Na proposta do Maia, o cálculo da aposentadoria dos funcionários públicos deve ser feito pela média de todas as contribuições. Isso significa dizer que aquele indivíduo que trabalhou 15, 20 anos no setor privado, depois foi para o setor público e esperava se aposentar com R$ 20 mil, R$ 25 mil, considerando apenas o serviço público, vai ter de fazer diferente.

Vai ter de pegar todo histórico das contribuições - privadas e públicas - e fazer a média. Isso dá uma redução de mais de 40% no valor do benefício. Tem um monte de gente nessa situação. Os funcionários públicos ficaram em polvorosa por causa disso, nervosíssimos. Essa é uma das coisas importantes do relatório.

E quais seriam as outras?

Tem uma segunda, fundamental, que a maioria também demorou para perceber: a regra de transição proposta pelo relator reduziu as idades mínimas lá na ponta, mas estabeleceu idade mínima no começo - algo que não tinha. Toda a transição de um regime para outro agora tem idade mínima.

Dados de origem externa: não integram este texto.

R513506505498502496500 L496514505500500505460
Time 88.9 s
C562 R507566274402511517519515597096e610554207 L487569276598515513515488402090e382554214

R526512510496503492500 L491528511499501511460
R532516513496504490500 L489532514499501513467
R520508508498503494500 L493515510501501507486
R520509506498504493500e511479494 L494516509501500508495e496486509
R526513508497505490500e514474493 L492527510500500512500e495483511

Mas o que muda na prática?

Significa que governo cedeu mais no longo prazo e apertou no curto prazo. Nos primeiros dois anos, a proposta do relator dá mais ganho fiscal do que a proposta original. Passei duas madrugadas checando. Pela proposta original, a pessoa teria de pagar um pedágio: trabalhar 50% mais do que o previsto pela regra atual. Mas poderia se aposentar mais cedo do mesmo jeito.

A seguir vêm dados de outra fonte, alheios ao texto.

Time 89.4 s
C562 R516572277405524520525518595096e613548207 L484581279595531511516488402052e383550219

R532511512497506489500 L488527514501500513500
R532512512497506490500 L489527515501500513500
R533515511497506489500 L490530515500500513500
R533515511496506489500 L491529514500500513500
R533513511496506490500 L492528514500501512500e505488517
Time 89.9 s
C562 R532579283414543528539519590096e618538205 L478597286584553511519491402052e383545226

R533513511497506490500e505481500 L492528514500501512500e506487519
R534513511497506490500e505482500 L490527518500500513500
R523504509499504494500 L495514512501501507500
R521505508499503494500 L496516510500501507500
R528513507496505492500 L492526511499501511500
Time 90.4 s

Ao fixar a idade mínima na regra de transição, aquelas pessoas que iriam se aposentar com 47 ou 48 anos, não podem mais. Isso é muito forte. Vou dar um exemplo. Considere uma professora que tem 44 anos e está a um ano de se aposentar. Pela regra anterior, pagava os 50% de pedágio - um ano e meio. Se aposentaria com 45 e meio. Agora, não. Ela não pode se aposentar antes de chegar aos 50 anos.

O que o governo fez: cedeu na idade final, mas endureceu a transição. Isso é bom porque economiza no curto prazo e dá tempo para que um novo governo possa fazer os ajustes que o atual governo não conseguiu.

De quanto é esse ganho?

É pequeno, mas traz mais economia nos dois primeiros anos do que o esperado na proposta original. A regra do relator é melhor do que a proposta pelo governo. No primeiro ano, 0,7% de ganho em relação à proposta original; no segundo, 0,15%. Aí volta a perder. Em cinco anos, dá uma perda de 9% em relação à proposta original. Em dez anos, de 23,4%.

E quando seria necessário fazer uma nova reforma?

Já no próximo governo. Em 2019 precisa haver uma nova reforma. Estou sendo muito criticado pelos meus colegas por dizer isso. Eles acham que estou enfraquecendo a proposta atual, como se eu tivesse algum poder. Mas não é verdade. Tem de fazer esta reforma agora e outra, depois.

Mas são apenas dois anos...

Vamos precisar corrigir o que não fizeram agora, oras. Precisa igualar a idade entre homem e mulher. Precisa alterar a regra da aposentadoria rural. Sabe o que vai acontecer porque não mexeram adequadamente na rural, por exemplo? Do jeito que ficou, todo mundo em cidade pequena, abaixo de 50 mil, 60 mil habitantes, vai virar trabalhador rural.

Existe espaço para o governo ceder mais?

Não. Se ceder mais, desmonta a espinha dorsal da reforma. Isso não está no meu cenário hoje. Já estive apreensivo em relação a essa reforma. Hoje, considero que ela já está aprovada. Com o resultado da votação da reforma trabalhista na Câmara, não tenho dúvidas disso. O governo deu demonstração de articulação até agora. Fez bem em chamar e punir quem ameaçou votar contra. É assim que se faz: tira cargo, tira verba. Fim de papo.As informações são do jornal O Estado de S. Paulo.